Grand Canyon Education (LOPE)
This marks Upside's return to the for-profit college space. The industry has been hurt by a backlash over aggressive recruiting, high student debt loads, and low rates of graduation. But Grand Canyon, the nation's only for-profit Christian university, offers a traditional campus with more 7,400 students and online courses serving nearly 45,000 students.
Robust enrollment growth has fueled strong results. On September 30, total enrollment hit 52,300, up 18% from a year earlier and more than double the total at the end of 2008.
Wall Street sees per-share profits of $1.50 for 2012, implying 31% growth, and estimates are rising. For 2013, per-share earnings are expected to approach $1.70. Grand Canyon has beaten the consensus by at least 20% in the last four quarters. Shares rallied 47% in 2012. Still, the stock offers plenty of upside potential based on recent operating momentum. With an Overall score of 99, Grand Canyon is being initiated as a Buy.
Kaiser Aluminum (KALU)
Founded in 1946, Kaiser's focus on the rebounding automotive and aerospace industries contributes to its bright growth outlook. The company, a leading producer of specialty aluminum products, sells mostly higher-margin finished goods, instead of foil or cans.

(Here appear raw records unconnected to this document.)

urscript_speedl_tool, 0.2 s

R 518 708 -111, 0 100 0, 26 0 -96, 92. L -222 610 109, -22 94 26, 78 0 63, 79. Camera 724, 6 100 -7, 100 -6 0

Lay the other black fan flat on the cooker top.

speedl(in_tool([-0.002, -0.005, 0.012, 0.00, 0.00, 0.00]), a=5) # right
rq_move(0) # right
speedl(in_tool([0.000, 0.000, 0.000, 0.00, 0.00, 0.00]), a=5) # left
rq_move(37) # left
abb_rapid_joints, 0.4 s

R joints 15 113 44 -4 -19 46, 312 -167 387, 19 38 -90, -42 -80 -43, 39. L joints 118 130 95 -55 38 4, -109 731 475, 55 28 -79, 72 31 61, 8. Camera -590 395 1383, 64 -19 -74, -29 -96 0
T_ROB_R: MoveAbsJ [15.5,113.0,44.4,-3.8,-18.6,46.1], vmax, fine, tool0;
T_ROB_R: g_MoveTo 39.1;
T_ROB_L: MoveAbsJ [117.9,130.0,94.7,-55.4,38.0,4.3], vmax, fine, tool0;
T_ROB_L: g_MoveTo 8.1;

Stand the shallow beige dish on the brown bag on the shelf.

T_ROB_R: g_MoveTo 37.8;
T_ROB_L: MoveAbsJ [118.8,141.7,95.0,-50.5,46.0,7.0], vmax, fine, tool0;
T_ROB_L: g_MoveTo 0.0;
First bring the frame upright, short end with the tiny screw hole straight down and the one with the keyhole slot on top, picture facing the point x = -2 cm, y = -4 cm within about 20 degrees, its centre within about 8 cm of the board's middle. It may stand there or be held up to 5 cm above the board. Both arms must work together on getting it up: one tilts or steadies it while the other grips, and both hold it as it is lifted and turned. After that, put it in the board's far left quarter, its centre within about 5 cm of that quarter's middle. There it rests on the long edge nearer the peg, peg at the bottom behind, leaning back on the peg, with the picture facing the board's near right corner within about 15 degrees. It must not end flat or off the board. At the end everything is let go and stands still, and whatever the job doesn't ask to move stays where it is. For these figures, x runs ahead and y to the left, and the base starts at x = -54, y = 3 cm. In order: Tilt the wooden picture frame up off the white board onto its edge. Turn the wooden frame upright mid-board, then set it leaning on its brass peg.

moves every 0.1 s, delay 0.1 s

Steady growth in global air travel should drive aircraft production, while increased auto production in North America bodes well for aluminum demand. The amount of aluminum used in aircraft and cars is growing steadily, reflecting a push to reduce weight and boost fuel efficiency.
An Overall score of 96 places Kaiser No. 1 among the five stocks in the aluminum group. Shares earn an impressive 98 in Momentum and 82 in Value. Kaiser is funneling its strong cash flow into investments to sustain growth. Since 2006, the company has invested more than $400 million in acquisitions and factory improvements.
Wall Street anticipates per-share-profit growth of 81% for 2012 and 9% in 2013. Kaiser is being initiated as a Buy.
Trinity Industries (TRN)
This company enjoys leading market positions in the industrial, energy, transportation, and construction sectors. But the company is best known for making railcars.
In the 12 months ended September, Trinity delivered more than 19,000 railcars, or an estimated 31% of industry shipments. On September 30, the order backlog was more than 31,000 railcars valued at $3.3 billion, representing 51% of the industry backlog.
Trinity's lease fleet of more than 71,000 railcars provides a recurring stream of cash flow. For 2012, per-share earnings should total about $3.13, implying 90% growth. Revenue is expected to jump 28%, partly reflecting acquisitions.
For 2013, the consensus is $3.65, up 17%. Trinity has surged more than 66% from its 52-week low of $21.53 set in July. Even with the rally, the shares trade at a sizable discount to their historical norm. If valued at the five-year average trailing P/E of 15.4, the stock would trade around $45, indicating 25% upside. Trinity, with an Overall score of 93, is being initiated as a Buy.